For years, the only Iraqis to speak at the United Nations were Saddam Hussein’s men. They came to the U-N, not to represent the Iraqi people, but to lie about the Iraqi dictator’s violations of international law, aggression against other nations, and massive human rights abuses.
That is no longer the case. On December 16th, Iraq’s interim foreign minister, Hoshyar Zebari, addressed the U-N Security Council. He urged the U-N not to delay in helping his country recover from Saddam Hussein’s ruinous rule:
“The U-N as an organization failed to help rescue the Iraqi people from a murderous tyranny that lasted over thirty-five years. The U-N must not fail the Iraqi people again.”
Mr. Zebari said that continued disagreements among U-N members were complicating efforts to return government in Iraq to the people:
“This squabbling over political differences takes a back seat to their daily struggle for security, jobs, basic freedoms, and all the rights the U-N is chartered to uphold.”
Mr. Zebari also stressed that Iraqis should play “a full part in any initiatives that concern the future of [their] country”:
“Without Iraqi participation in discussions that have Iraqi interests at stake, such as the recently formed U-N contact group, decisions taken cannot be held valid.”
Mr. Zebari’s points are well taken. And one hopes that U-N members will take them to heart.
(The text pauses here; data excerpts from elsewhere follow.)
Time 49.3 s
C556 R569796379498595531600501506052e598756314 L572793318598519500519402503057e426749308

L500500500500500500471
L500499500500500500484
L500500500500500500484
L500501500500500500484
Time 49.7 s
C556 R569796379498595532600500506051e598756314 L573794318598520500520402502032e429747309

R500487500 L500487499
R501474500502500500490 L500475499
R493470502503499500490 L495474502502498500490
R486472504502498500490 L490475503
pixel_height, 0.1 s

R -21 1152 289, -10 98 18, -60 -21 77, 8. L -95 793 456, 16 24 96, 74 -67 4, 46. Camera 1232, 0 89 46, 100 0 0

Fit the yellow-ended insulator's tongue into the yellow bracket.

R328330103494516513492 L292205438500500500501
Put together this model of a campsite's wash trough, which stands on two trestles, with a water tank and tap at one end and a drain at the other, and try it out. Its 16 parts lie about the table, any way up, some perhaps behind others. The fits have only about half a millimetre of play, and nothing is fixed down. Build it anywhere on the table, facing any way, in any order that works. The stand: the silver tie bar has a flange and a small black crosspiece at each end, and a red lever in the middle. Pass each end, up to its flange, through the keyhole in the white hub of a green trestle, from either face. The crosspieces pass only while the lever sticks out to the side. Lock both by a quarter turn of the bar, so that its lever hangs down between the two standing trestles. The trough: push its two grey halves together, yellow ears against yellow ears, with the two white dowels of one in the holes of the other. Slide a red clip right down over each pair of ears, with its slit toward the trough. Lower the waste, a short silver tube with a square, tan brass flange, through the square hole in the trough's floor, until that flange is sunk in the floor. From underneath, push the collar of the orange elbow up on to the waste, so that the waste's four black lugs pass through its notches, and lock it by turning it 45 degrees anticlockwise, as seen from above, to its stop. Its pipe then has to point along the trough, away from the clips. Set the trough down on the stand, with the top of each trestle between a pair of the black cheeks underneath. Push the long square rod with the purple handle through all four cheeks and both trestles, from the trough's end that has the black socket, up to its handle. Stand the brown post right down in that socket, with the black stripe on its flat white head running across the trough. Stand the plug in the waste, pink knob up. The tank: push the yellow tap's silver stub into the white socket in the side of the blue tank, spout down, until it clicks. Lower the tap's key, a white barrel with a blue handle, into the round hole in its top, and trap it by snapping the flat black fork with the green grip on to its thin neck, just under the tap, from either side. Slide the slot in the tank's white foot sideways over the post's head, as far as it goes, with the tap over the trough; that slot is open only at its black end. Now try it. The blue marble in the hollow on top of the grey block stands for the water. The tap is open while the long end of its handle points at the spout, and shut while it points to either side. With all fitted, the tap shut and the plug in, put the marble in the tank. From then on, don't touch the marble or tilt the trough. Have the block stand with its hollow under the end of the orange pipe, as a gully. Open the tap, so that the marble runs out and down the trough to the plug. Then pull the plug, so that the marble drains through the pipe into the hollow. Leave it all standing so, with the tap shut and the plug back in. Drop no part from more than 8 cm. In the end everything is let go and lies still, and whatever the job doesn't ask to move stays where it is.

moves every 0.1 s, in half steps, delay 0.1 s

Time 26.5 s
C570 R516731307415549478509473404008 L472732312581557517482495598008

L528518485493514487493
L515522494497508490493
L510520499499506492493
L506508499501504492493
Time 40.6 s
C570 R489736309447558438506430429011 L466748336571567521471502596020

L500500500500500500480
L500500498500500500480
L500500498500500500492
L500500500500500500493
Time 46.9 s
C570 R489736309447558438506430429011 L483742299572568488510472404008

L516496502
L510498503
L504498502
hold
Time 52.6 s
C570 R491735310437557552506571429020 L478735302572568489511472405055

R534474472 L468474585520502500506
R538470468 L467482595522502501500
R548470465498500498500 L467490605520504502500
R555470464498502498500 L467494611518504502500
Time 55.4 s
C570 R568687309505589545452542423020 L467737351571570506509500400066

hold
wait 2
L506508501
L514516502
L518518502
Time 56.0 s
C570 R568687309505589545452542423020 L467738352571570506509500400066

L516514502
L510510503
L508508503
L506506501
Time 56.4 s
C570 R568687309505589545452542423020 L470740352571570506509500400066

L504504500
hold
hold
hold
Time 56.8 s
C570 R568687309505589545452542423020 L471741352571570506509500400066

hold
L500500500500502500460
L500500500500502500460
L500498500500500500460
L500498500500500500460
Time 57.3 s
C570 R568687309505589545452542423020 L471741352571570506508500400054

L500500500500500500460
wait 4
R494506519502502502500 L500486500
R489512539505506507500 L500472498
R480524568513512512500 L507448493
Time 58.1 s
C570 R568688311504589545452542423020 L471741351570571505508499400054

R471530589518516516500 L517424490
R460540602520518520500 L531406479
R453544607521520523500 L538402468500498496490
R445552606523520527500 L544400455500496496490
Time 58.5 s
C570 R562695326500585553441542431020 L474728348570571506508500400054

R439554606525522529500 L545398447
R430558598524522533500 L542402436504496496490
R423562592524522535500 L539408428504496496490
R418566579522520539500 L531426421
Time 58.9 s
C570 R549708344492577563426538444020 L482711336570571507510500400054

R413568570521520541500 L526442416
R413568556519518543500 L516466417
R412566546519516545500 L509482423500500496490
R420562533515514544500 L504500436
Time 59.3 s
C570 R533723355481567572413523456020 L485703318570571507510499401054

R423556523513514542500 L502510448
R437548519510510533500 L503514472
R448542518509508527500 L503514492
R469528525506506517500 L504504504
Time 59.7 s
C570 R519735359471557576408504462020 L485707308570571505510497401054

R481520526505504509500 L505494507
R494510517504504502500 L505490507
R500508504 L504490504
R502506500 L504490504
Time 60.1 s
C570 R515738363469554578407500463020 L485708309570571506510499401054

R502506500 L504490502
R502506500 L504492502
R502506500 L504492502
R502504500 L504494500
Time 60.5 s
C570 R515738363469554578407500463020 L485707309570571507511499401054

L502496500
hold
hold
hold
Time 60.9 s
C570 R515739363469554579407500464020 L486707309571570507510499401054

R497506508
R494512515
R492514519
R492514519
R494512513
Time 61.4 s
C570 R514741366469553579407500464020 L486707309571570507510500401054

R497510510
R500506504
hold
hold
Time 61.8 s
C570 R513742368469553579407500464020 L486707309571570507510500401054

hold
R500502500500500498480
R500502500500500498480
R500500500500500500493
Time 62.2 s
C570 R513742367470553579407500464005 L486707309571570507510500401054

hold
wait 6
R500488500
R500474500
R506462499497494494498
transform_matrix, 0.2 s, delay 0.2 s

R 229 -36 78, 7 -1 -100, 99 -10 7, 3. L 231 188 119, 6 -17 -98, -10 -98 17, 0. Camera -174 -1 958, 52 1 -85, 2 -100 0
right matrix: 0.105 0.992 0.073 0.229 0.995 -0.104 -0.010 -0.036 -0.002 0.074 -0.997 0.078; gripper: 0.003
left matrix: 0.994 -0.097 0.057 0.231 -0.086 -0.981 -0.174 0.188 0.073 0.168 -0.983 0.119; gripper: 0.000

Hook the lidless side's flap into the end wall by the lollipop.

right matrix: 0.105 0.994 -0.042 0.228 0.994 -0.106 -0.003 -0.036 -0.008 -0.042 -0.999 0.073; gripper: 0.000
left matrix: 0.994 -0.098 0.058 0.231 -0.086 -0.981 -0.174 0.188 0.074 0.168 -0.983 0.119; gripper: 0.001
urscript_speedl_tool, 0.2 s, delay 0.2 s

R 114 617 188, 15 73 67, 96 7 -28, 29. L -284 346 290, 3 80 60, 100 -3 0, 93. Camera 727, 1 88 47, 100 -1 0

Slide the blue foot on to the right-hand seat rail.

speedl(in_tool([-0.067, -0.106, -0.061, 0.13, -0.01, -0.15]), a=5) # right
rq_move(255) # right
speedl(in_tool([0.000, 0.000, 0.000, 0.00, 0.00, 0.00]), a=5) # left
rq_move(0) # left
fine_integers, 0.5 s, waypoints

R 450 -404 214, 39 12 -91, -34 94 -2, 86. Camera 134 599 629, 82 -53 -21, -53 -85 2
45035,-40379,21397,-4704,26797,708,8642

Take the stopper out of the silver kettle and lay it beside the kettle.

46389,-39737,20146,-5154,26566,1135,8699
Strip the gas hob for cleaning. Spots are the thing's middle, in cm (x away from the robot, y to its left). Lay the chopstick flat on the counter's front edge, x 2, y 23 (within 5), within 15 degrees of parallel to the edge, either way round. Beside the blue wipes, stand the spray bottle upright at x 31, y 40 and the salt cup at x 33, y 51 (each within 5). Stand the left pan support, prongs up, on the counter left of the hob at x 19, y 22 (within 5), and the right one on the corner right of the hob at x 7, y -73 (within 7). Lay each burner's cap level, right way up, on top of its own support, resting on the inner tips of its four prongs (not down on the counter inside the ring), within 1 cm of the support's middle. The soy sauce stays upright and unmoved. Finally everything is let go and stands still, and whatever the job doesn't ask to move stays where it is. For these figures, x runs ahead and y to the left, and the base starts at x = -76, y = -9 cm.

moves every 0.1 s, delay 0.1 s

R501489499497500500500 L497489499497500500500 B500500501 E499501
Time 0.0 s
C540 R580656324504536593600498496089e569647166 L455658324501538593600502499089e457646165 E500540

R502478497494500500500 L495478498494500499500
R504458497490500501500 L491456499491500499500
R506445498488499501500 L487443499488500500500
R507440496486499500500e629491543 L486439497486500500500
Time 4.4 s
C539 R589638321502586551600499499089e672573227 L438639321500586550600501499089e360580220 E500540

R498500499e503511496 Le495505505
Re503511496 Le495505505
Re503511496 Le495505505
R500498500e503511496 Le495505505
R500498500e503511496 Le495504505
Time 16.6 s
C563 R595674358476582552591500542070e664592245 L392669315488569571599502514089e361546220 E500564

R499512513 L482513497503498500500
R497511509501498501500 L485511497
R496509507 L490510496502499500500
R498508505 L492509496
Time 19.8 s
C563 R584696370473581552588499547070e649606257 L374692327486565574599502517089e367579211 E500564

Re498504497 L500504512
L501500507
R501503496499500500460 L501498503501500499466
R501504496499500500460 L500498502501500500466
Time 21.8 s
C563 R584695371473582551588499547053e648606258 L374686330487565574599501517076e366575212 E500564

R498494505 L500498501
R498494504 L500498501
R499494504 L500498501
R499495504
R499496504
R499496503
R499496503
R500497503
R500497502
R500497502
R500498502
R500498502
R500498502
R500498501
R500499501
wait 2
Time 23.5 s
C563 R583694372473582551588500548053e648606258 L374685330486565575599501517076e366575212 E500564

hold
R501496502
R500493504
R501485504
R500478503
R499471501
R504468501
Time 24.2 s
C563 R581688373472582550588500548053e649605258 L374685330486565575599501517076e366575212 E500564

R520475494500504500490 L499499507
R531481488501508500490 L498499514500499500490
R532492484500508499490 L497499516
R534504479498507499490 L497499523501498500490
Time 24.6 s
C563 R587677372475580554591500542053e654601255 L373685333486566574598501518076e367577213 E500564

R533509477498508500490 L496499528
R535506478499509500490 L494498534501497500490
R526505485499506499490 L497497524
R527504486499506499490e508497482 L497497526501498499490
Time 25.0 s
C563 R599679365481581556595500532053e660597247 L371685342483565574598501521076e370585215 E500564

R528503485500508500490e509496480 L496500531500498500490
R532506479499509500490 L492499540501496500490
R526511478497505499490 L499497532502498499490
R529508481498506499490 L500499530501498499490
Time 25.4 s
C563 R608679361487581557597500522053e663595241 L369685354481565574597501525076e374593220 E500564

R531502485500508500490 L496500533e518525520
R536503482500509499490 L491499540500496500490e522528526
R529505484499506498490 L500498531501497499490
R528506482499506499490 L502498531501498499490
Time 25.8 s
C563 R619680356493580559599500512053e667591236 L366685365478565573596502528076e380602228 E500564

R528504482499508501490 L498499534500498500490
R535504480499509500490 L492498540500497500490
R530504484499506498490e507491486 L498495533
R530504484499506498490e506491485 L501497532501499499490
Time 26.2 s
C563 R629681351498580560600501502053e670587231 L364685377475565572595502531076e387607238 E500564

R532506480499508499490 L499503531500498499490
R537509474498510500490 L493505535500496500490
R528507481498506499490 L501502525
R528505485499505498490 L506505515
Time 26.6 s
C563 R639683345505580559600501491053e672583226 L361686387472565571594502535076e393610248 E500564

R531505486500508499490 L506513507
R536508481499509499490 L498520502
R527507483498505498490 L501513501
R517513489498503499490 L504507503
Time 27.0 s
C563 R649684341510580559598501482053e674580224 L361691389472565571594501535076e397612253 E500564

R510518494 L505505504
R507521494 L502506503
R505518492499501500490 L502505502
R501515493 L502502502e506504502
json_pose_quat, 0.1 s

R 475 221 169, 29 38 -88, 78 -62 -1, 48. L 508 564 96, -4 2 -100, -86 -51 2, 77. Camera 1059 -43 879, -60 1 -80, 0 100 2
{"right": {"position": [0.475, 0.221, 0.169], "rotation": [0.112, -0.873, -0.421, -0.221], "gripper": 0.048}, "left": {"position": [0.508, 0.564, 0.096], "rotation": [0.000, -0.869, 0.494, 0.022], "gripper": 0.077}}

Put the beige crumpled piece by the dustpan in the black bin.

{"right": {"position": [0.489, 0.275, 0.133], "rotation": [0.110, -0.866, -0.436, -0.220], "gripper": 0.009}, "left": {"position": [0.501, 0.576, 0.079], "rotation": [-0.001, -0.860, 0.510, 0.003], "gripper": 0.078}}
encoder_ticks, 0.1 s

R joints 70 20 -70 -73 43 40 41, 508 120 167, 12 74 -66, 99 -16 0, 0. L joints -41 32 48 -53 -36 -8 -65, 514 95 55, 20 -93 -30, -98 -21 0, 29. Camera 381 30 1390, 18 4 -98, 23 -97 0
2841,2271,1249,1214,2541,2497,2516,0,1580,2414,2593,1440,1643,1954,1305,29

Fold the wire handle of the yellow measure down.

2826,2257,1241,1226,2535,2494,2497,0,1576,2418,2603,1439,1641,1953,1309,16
As President George W. Bush said at the U-N in September, the U.S.-led coalition’s primary goal “is self-government for the people of Iraq, reached by orderly and democratic process. This process must unfold according to the needs of the Iraqis, neither hurried, nor delayed by the wishes of other parties. And the United Nations,” said President Bush, “can contribute greatly to the cause of Iraqi self-government.”